2. Stay hydrated – aim for 1.5-2L of water or herbal teas each day. Many of us have the central heating on 24/7 to combat the cold which, combined with an increase in alcoholic drinks, can leave us dehydrated. Signs that you need to increase your water consumption include increased thirst, dark urine, headaches or feeling dizzy or lightheaded. Find out more here.

3. Keep an eye on portion sizes – roughly sticking to your normal daily amounts. Of course Christmas dinner is a more sumptuous affair than normal meals, but aiming to consume no more than normal at other mealtimes can help feelings of discomfort and bloating that might be caused by overeating. Remember, you can always come back for second helpings if you want to.

4. Think about taking a break – try to leave four hours between meals. Taking time out between meals for your digestion to thoroughly break down and absorb one meal before you start the next can make a real difference to how you feel. Yes, this might mean saying ‘no’ to mince pies and a slice of Christmas cake mid-afternoon, but you could feel better in the long run. You could also add in an overnight break of 12 hours – pushing breakfast back slightly in the morning can often allow time for this.

5. Find time for some exercise – just a 30-minute walk is enough. An after-dinner walk can be a great way to help move foods through your digestive system, clear your head and have some fun. An early evening walk around the neighbourhood to take in Christmas lights could be a nice way to end the day (and build up an appetite for supper). Alternatively wrap up warm and get everyone outside in the garden or local park for some games – adults too!

However you are spending the Christmas period, we hope you have a fun and restful time celebrating.

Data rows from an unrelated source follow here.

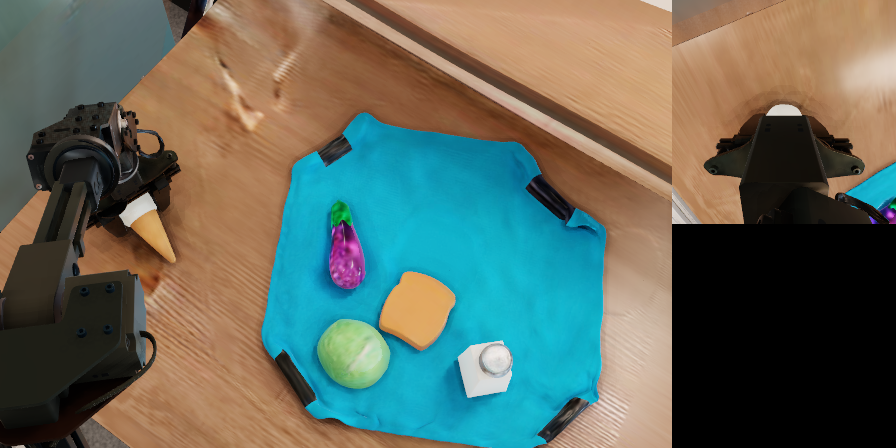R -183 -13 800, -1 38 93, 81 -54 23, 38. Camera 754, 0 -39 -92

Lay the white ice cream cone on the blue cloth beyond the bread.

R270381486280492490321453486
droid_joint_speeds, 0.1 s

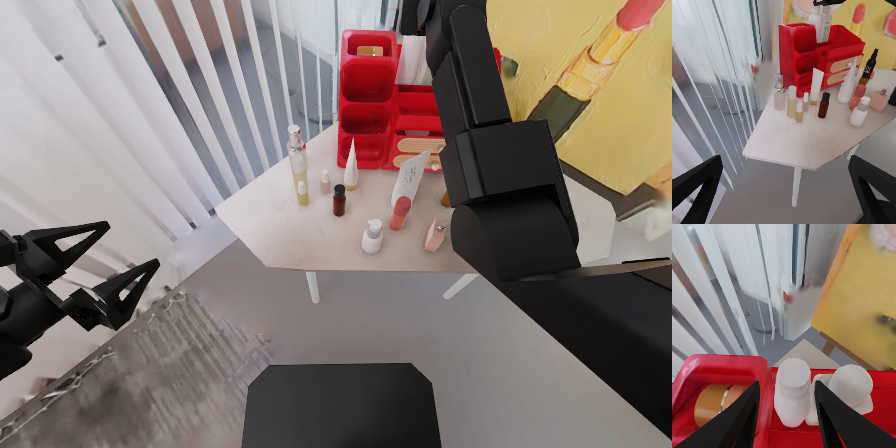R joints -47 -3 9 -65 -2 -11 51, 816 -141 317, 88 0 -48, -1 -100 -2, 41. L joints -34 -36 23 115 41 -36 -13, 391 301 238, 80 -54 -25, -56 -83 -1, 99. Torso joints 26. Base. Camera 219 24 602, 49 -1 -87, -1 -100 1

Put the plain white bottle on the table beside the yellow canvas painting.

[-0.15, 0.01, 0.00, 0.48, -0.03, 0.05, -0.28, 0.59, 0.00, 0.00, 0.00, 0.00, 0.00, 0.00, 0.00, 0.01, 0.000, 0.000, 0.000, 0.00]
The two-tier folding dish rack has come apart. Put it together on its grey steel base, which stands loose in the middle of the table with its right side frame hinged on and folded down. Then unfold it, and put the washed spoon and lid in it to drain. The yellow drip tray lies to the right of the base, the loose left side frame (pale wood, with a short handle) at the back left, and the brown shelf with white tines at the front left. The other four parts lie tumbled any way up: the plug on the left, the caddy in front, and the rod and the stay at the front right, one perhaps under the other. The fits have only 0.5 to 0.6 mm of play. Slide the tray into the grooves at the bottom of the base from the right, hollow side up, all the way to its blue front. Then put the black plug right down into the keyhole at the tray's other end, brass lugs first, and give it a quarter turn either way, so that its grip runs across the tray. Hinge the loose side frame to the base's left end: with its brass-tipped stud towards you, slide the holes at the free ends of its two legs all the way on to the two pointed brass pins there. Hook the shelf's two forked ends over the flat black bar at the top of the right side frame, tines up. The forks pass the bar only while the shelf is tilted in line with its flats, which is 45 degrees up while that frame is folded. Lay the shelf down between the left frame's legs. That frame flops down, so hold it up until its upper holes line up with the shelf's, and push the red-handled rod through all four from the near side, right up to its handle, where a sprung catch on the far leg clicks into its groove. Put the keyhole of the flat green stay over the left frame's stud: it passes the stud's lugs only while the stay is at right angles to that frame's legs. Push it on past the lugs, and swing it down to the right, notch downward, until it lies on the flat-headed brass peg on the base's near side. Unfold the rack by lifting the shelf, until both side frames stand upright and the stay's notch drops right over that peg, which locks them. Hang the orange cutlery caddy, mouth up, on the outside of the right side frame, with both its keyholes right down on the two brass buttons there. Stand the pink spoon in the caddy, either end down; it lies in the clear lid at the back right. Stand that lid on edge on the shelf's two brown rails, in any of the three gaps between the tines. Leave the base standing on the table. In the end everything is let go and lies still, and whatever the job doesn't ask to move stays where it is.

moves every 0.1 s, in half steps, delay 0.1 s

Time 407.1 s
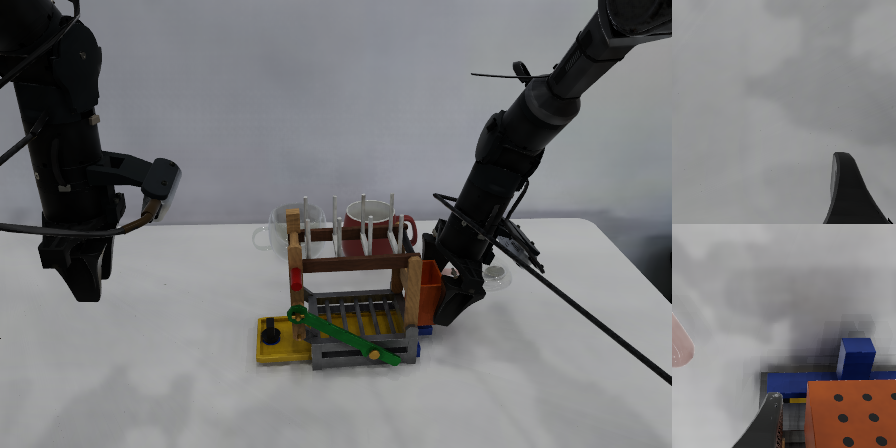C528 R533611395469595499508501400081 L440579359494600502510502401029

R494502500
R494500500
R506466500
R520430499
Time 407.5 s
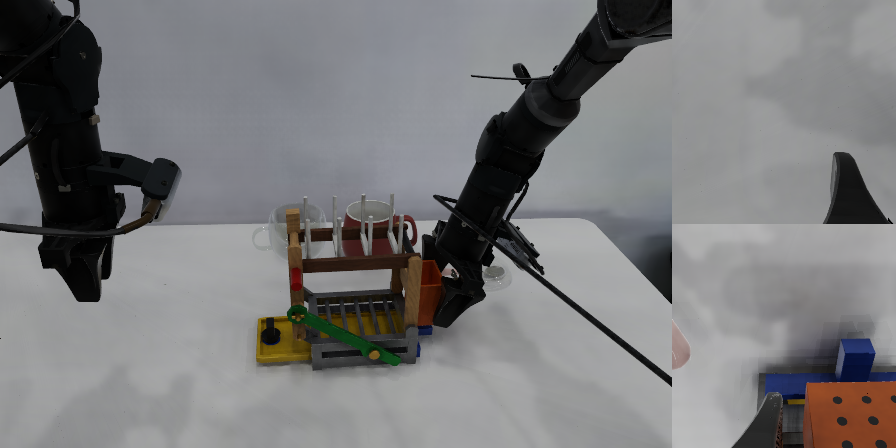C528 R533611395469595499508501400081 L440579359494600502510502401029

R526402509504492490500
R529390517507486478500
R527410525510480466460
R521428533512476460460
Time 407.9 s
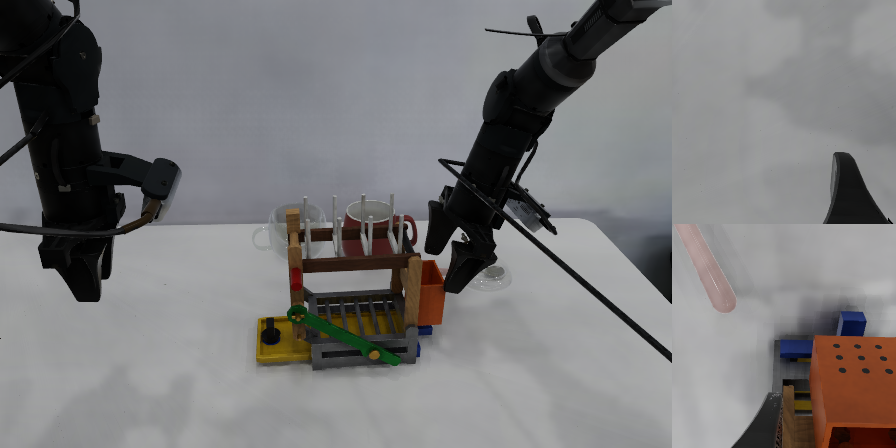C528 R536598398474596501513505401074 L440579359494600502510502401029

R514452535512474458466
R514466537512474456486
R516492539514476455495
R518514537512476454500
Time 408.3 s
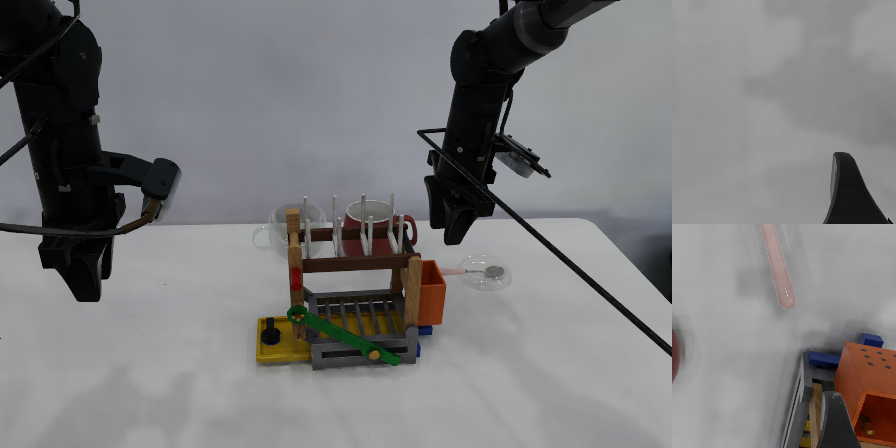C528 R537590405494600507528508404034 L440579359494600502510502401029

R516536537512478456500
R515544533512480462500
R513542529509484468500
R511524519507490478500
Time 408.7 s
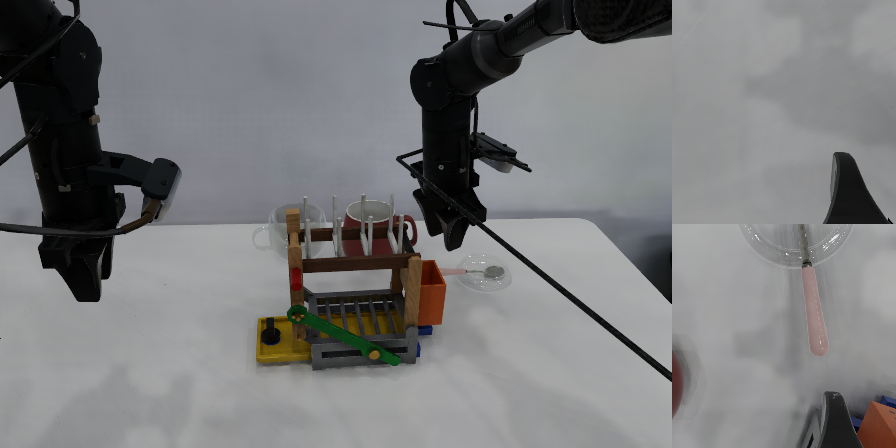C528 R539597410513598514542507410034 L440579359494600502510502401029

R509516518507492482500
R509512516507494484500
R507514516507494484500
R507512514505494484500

Read previous ProVen blog posts with more seasonal tips:

The festive season and gut health – December 2020
Getting back into healthy routines after Christmas – December 2019

Want to know more?

ProVen Probiotics aim to provide the best support for both you and your health. If you wish to know more about gut health and staying healthy please do not hesitate to call us on 01639 825107 or alternatively, learn more via our blogs or in-depth ProVen research.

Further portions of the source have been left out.